Auch in der Schweiz befindet sich das Urheberrechtsgesetz aktuell in Revision; der im November 2017 vom Bundesrat zuhanden des Parlaments verabschiedete  Entwurf wurde in der Wintersession 2018 vom Nationalrat als Erstrat behandelt. Ein wesentliches Ziel der Revision ist auch hierzulande die Anpassung des Urheberrechtsgesetzes an das digitale Zeitalter. Der Entwurf setzt beim Kampf gegen illegale Uploads ebenfalls bei den Plattformbetreibern an, hier als sog. Hosting-Provider bezeichnet. Neu wird im Entwurf insbesondere vorgesehen, dass diese nicht nur auf Hinweis hin illegale Inhalte entfernen müssen, sondern auch dafür sorgen müssen, dass einmal entfernte illegale Inhalte nicht wieder hochgeladen werden. Damit findet der aktuelle EU-Revisionsentwurf betr. Art. 13 aber nur teilweise Eingang in die schweizerischen Revisionsbestrebungen.

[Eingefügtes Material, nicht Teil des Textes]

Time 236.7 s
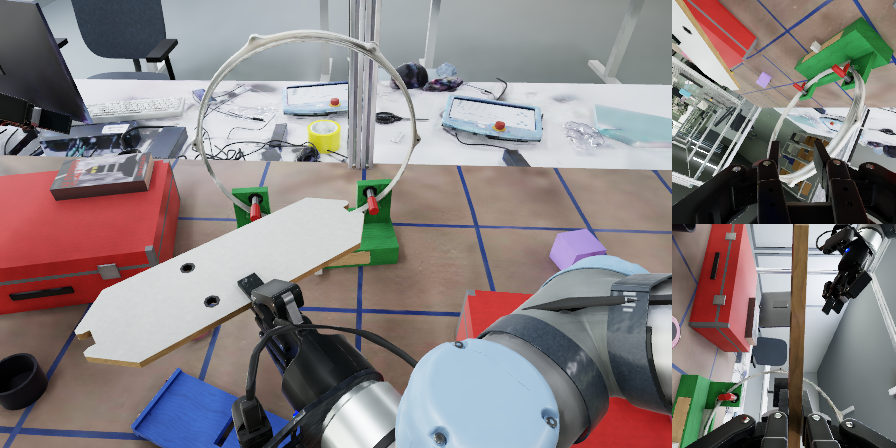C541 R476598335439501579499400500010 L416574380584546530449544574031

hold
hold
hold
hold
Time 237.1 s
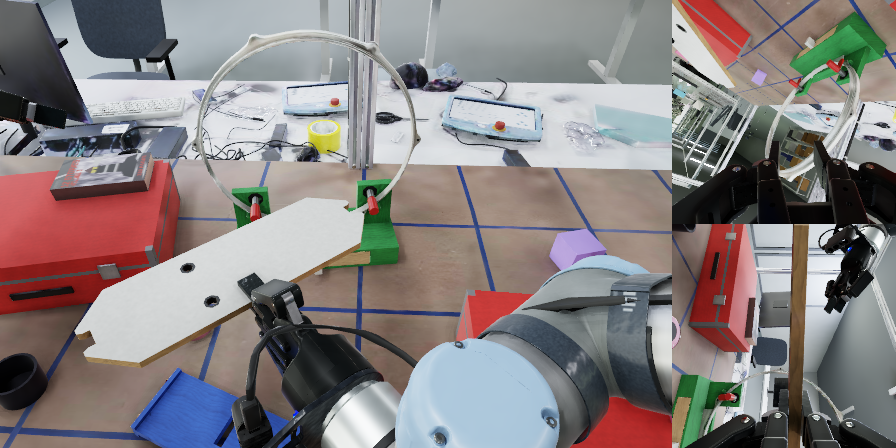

Ursprünglich wollte der Bundesrat auch Access Provider – also die Internetzugangsanbieter – in die Pflicht nehmen. Sie sollten auf Anweisung der Behörden den Zugang zu bestimmten Seiten sperren müssen. Nach Kritik in der Vernehmlassung hat der Bundesrat aber im Entwurf von solchen Netzsperren abgesehen (eine Haftung der Access-Provider für auf anderen Plattformen enthaltenen widerrechtlichen Inhalten hat im Übrigen auch das Bundesgericht im kürzlich veröffentlichen Urteil 4A_433/2018 vom 8 Februar 2019 abgelehnt, dies allerdings gestützt auf die aktuelle Rechtslage).

Zur Zeit bleibt also abzuwarten, wie die endgültigen Fassungen der Urheberrechtsrevisionen in der EU in der Schweiz aussehen werden. Es bleibt spannend.